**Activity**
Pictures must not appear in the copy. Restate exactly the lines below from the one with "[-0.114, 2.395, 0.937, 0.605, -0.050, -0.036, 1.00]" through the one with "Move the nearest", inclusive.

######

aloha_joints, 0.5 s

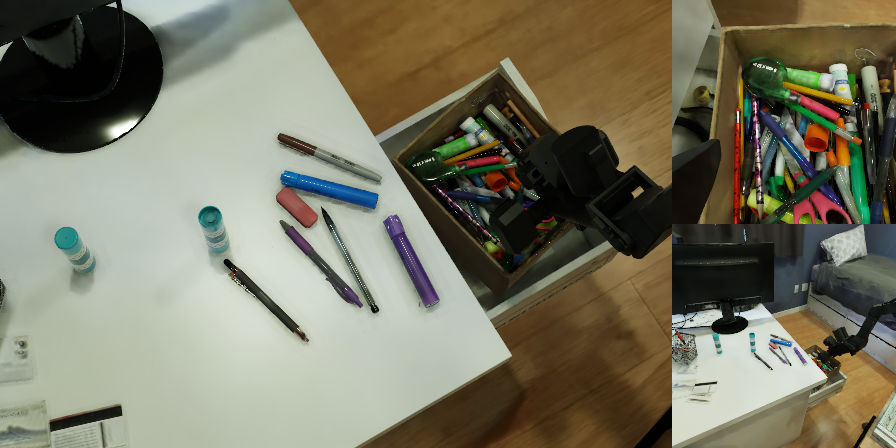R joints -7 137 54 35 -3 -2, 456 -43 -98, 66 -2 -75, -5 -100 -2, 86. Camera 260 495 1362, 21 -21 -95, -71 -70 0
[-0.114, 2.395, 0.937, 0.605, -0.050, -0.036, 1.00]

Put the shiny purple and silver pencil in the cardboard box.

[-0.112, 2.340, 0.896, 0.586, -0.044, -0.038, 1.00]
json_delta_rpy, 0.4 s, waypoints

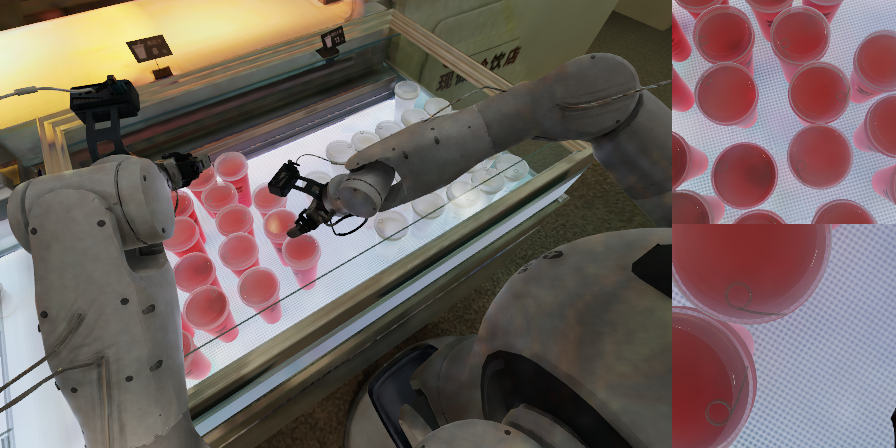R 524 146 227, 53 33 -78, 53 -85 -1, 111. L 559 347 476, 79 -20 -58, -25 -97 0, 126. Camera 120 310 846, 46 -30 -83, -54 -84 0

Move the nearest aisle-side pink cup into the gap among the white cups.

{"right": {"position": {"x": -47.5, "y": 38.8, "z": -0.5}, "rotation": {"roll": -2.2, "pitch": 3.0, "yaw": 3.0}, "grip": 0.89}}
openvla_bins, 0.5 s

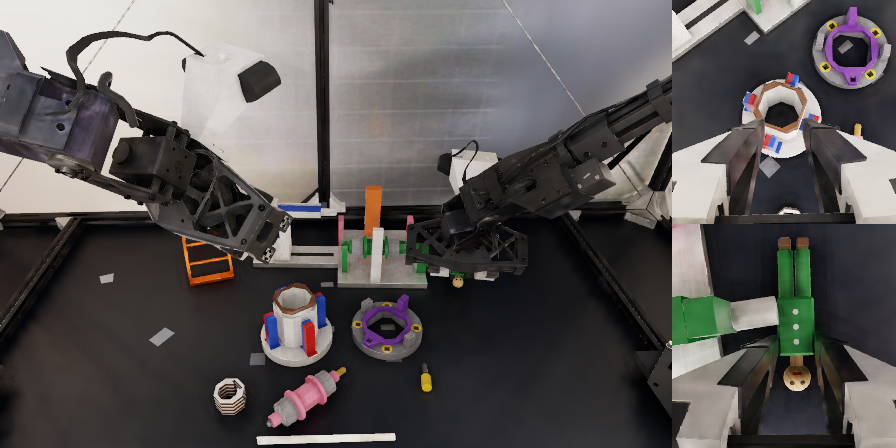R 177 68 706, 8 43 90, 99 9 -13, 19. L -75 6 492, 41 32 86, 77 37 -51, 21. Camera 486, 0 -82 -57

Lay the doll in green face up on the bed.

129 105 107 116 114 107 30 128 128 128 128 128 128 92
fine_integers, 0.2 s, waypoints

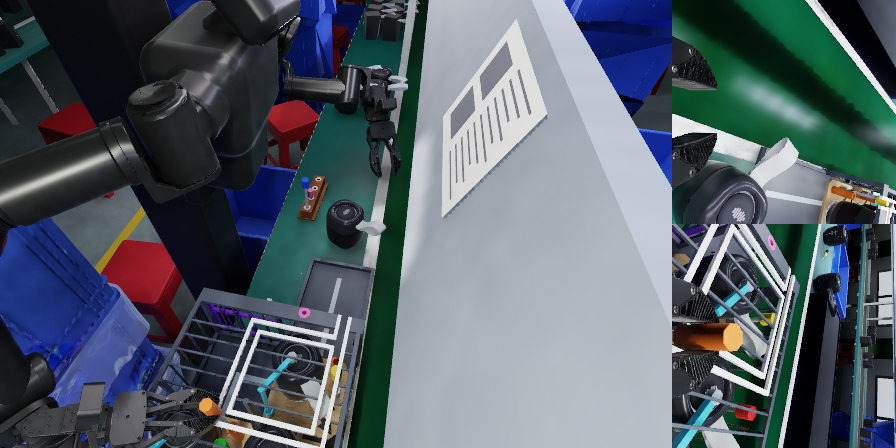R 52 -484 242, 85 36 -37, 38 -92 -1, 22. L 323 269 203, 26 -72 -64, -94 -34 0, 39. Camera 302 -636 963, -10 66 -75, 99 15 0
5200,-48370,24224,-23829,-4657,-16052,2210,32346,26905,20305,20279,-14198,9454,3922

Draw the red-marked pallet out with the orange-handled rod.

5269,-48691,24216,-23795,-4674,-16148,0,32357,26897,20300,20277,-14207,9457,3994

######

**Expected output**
[-0.114, 2.395, 0.937, 0.605, -0.050, -0.036, 1.00]

Put the shiny purple and silver pencil in the cardboard box.

[-0.112, 2.340, 0.896, 0.586, -0.044, -0.038, 1.00]
json_delta_rpy, 0.4 s, waypoints

R 524 146 227, 53 33 -78, 53 -85 -1, 111. L 559 347 476, 79 -20 -58, -25 -97 0, 126. Camera 120 310 846, 46 -30 -83, -54 -84 0

Move the nearest aisle-side pink cup into the gap among the white cups.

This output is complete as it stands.